Abstract

With the aim of determining the ability of all-trans retinoic acid (ATRA) to improve prognosis in refractory and relapsed acute promyelocytic leukemia (APL), the data of 45 patients resistant to previous conventional chemotherapy or in first relapse were retrospectively reviewed. Thirty-seven patients presented with typical M3, five with variant form (M3v), and three with intermediate form. Seven patients died before any chemotherapy could be given. Thirty-five patients received one course of chemotherapy combining anthracyclines and cytarabine without (n = 22) or with ATRA (n = 13), according to different protocols. One elderly patient received only ATRA, and two patients received only low-dose cytarabine. Nine patients died within 4 weeks of relapse. A complete remission (CR) was achieved in 29 of the 38 patients retreated after first relapse or primary failure (76.3%, 95% CI: 60-89%).

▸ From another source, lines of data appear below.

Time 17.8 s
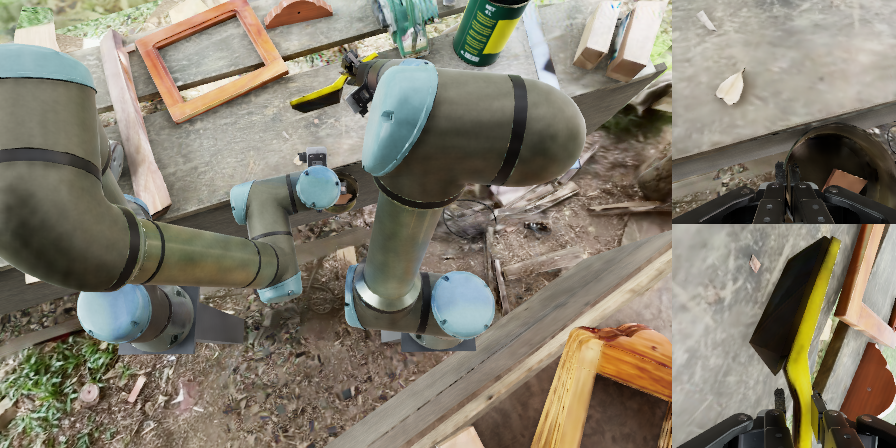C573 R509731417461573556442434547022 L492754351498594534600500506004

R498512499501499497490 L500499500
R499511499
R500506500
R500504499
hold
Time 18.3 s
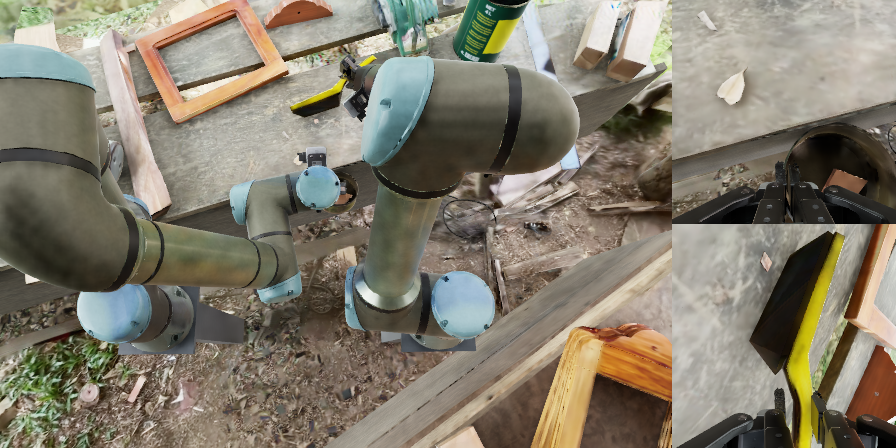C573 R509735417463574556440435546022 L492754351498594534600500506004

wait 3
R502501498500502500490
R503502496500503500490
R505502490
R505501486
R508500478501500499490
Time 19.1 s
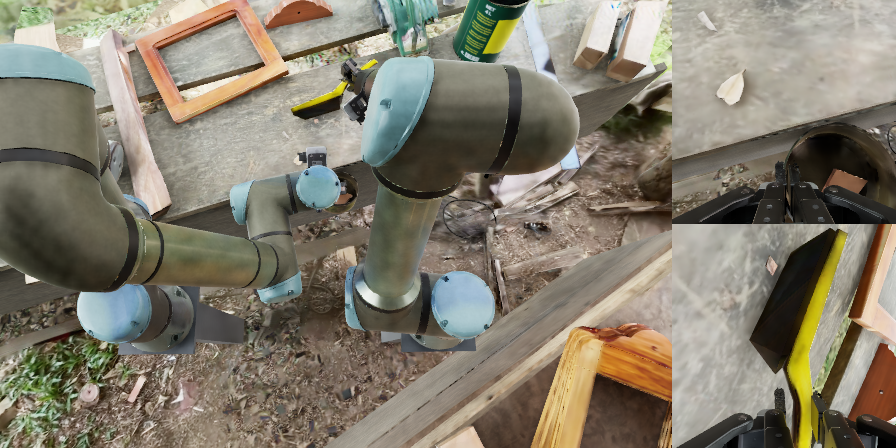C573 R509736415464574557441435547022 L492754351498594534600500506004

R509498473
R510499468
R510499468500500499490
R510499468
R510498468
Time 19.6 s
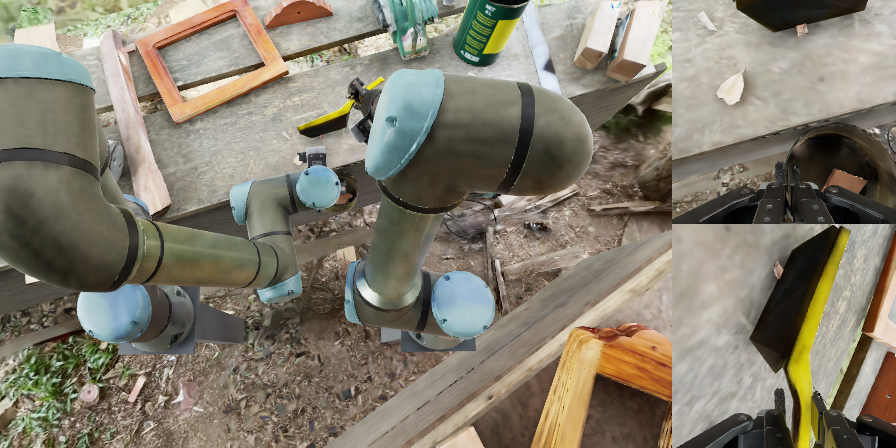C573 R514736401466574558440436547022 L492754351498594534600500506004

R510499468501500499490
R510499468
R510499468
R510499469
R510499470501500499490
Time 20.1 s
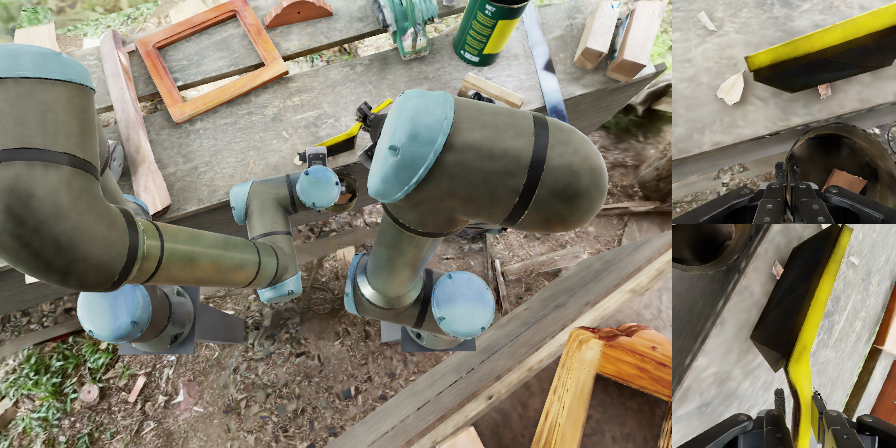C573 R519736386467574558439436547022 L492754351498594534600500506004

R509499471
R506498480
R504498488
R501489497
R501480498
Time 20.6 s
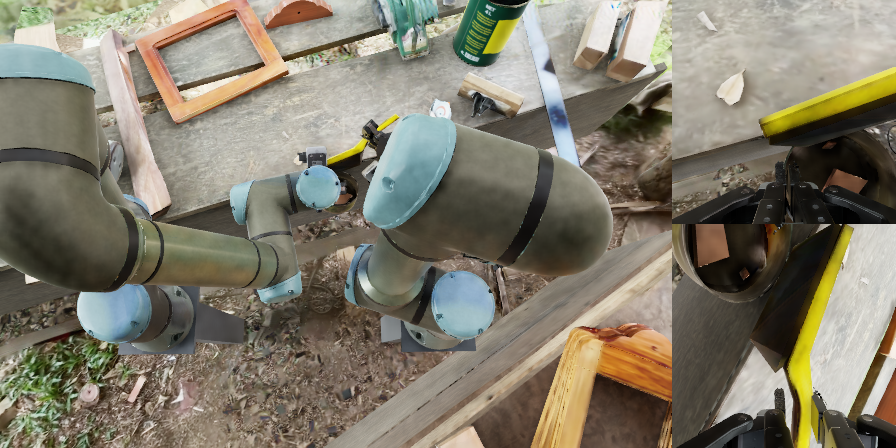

Among relapsed patients, four of five patients who had initially received ATRA therapy achieved a second CR when retreated by ATRA. The median second disease-free survival (DFS) was 23.3 months. Overall median survival was 7.8 months, with a 5-year survival rate of 29% (95% CI: 14-44%). Parameters found to be associated with decreased second CR rate were presence of hemorrhages and hemostatic disorder, and high levels of GGT at the time of relapse. Factors associated with short survival were WHO performance status > 1, high serum LDH levels, and coagulopathy at time of relapse. Use of ATRA at time of relapse (n = 14) was significantly associated with higher CR rates (p = 0.008), longer DFS (median not reached versus 7.9 months; p = 0.05), and longer survival after first relapse (median 32.3 months versus 4.4 months; p = 0.003). In the multivariate analysis, the only factor predictive of poor prognosis for overall survival was the absence of ATRA therapy at relapse. We conclude that ATRA is effective in the treatment of relapsed or refractory APL and appears superior to chemotherapy alone.